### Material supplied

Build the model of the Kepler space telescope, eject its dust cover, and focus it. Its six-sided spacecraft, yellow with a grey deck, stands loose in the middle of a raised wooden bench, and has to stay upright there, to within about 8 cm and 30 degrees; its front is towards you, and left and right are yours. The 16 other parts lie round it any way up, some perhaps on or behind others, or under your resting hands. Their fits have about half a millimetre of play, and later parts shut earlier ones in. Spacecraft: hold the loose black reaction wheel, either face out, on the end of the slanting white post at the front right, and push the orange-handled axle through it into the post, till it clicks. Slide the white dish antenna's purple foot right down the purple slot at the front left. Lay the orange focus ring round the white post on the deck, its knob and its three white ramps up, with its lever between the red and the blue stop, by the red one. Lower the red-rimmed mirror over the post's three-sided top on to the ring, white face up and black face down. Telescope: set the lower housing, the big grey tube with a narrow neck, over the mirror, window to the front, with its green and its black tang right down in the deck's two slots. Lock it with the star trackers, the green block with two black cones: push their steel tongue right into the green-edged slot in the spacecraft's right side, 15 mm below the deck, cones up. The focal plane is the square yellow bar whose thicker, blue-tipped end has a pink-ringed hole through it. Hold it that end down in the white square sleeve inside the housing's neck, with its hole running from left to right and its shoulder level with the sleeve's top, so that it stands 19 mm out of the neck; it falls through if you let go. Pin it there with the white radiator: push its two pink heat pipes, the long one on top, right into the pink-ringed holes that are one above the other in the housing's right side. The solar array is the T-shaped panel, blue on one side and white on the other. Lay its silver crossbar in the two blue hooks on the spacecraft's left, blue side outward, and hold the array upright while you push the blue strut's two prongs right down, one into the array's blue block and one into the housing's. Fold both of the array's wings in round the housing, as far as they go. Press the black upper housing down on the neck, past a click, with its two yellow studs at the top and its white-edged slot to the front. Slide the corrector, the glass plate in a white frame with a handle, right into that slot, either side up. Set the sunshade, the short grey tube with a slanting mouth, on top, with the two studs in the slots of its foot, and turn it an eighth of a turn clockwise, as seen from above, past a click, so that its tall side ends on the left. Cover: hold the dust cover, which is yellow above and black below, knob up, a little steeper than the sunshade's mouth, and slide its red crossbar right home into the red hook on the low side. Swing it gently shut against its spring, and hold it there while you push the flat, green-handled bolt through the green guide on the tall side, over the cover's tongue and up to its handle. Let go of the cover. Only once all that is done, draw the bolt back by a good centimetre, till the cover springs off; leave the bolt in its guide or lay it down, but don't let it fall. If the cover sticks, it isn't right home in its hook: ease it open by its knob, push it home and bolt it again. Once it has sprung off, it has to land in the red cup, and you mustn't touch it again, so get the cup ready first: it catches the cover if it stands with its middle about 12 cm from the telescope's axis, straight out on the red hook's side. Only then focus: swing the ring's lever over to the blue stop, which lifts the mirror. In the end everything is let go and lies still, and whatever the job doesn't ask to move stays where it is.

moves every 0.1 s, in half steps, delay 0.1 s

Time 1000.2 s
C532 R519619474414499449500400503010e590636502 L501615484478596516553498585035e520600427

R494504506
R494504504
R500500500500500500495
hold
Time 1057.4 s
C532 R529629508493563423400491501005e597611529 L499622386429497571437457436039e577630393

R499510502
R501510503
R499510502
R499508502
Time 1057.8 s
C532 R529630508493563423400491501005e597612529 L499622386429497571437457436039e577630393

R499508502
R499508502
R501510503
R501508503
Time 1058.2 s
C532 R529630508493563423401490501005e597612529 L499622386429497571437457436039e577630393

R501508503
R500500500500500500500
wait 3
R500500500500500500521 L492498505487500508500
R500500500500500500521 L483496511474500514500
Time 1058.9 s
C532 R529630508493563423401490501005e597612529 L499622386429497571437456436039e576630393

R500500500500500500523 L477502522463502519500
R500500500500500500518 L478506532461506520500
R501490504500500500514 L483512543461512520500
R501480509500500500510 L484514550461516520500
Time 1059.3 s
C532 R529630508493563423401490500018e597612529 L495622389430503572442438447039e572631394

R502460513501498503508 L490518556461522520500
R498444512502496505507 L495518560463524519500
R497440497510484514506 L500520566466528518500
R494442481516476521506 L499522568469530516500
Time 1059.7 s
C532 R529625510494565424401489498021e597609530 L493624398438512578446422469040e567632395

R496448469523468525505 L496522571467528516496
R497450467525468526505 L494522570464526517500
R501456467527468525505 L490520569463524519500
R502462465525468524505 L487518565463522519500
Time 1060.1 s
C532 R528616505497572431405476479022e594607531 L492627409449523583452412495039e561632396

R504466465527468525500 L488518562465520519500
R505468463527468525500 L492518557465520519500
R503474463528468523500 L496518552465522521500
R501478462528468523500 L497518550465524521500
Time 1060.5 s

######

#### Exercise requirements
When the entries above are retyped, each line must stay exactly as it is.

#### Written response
Build the model of the Kepler space telescope, eject its dust cover, and focus it. Its six-sided spacecraft, yellow with a grey deck, stands loose in the middle of a raised wooden bench, and has to stay upright there, to within about 8 cm and 30 degrees; its front is towards you, and left and right are yours. The 16 other parts lie round it any way up, some perhaps on or behind others, or under your resting hands. Their fits have about half a millimetre of play, and later parts shut earlier ones in. Spacecraft: hold the loose black reaction wheel, either face out, on the end of the slanting white post at the front right, and push the orange-handled axle through it into the post, till it clicks. Slide the white dish antenna's purple foot right down the purple slot at the front left. Lay the orange focus ring round the white post on the deck, its knob and its three white ramps up, with its lever between the red and the blue stop, by the red one. Lower the red-rimmed mirror over the post's three-sided top on to the ring, white face up and black face down. Telescope: set the lower housing, the big grey tube with a narrow neck, over the mirror, window to the front, with its green and its black tang right down in the deck's two slots. Lock it with the star trackers, the green block with two black cones: push their steel tongue right into the green-edged slot in the spacecraft's right side, 15 mm below the deck, cones up. The focal plane is the square yellow bar whose thicker, blue-tipped end has a pink-ringed hole through it. Hold it that end down in the white square sleeve inside the housing's neck, with its hole running from left to right and its shoulder level with the sleeve's top, so that it stands 19 mm out of the neck; it falls through if you let go. Pin it there with the white radiator: push its two pink heat pipes, the long one on top, right into the pink-ringed holes that are one above the other in the housing's right side. The solar array is the T-shaped panel, blue on one side and white on the other. Lay its silver crossbar in the two blue hooks on the spacecraft's left, blue side outward, and hold the array upright while you push the blue strut's two prongs right down, one into the array's blue block and one into the housing's. Fold both of the array's wings in round the housing, as far as they go. Press the black upper housing down on the neck, past a click, with its two yellow studs at the top and its white-edged slot to the front. Slide the corrector, the glass plate in a white frame with a handle, right into that slot, either side up. Set the sunshade, the short grey tube with a slanting mouth, on top, with the two studs in the slots of its foot, and turn it an eighth of a turn clockwise, as seen from above, past a click, so that its tall side ends on the left. Cover: hold the dust cover, which is yellow above and black below, knob up, a little steeper than the sunshade's mouth, and slide its red crossbar right home into the red hook on the low side. Swing it gently shut against its spring, and hold it there while you push the flat, green-handled bolt through the green guide on the tall side, over the cover's tongue and up to its handle. Let go of the cover. Only once all that is done, draw the bolt back by a good centimetre, till the cover springs off; leave the bolt in its guide or lay it down, but don't let it fall. If the cover sticks, it isn't right home in its hook: ease it open by its knob, push it home and bolt it again. Once it has sprung off, it has to land in the red cup, and you mustn't touch it again, so get the cup ready first: it catches the cover if it stands with its middle about 12 cm from the telescope's axis, straight out on the red hook's side. Only then focus: swing the ring's lever over to the blue stop, which lifts the mirror. In the end everything is let go and lies still, and whatever the job doesn't ask to move stays where it is.

moves every 0.1 s, in half steps, delay 0.1 s

Time 1000.2 s
C532 R519619474414499449500400503010e590636502 L501615484478596516553498585035e520600427

R494504506
R494504504
R500500500500500500495
hold
Time 1057.4 s
C532 R529629508493563423400491501005e597611529 L499622386429497571437457436039e577630393

R499510502
R501510503
R499510502
R499508502
Time 1057.8 s
C532 R529630508493563423400491501005e597612529 L499622386429497571437457436039e577630393

R499508502
R499508502
R501510503
R501508503
Time 1058.2 s
C532 R529630508493563423401490501005e597612529 L499622386429497571437457436039e577630393

R501508503
R500500500500500500500
wait 3
R500500500500500500521 L492498505487500508500
R500500500500500500521 L483496511474500514500
Time 1058.9 s
C532 R529630508493563423401490501005e597612529 L499622386429497571437456436039e576630393

R500500500500500500523 L477502522463502519500
R500500500500500500518 L478506532461506520500
R501490504500500500514 L483512543461512520500
R501480509500500500510 L484514550461516520500
Time 1059.3 s
C532 R529630508493563423401490500018e597612529 L495622389430503572442438447039e572631394

R502460513501498503508 L490518556461522520500
R498444512502496505507 L495518560463524519500
R497440497510484514506 L500520566466528518500
R494442481516476521506 L499522568469530516500
Time 1059.7 s
C532 R529625510494565424401489498021e597609530 L493624398438512578446422469040e567632395

R496448469523468525505 L496522571467528516496
R497450467525468526505 L494522570464526517500
R501456467527468525505 L490520569463524519500
R502462465525468524505 L487518565463522519500
Time 1060.1 s
C532 R528616505497572431405476479022e594607531 L492627409449523583452412495039e561632396

R504466465527468525500 L488518562465520519500
R505468463527468525500 L492518557465520519500
R503474463528468523500 L496518552465522521500
R501478462528468523500 L497518550465524521500
Time 1060.5 s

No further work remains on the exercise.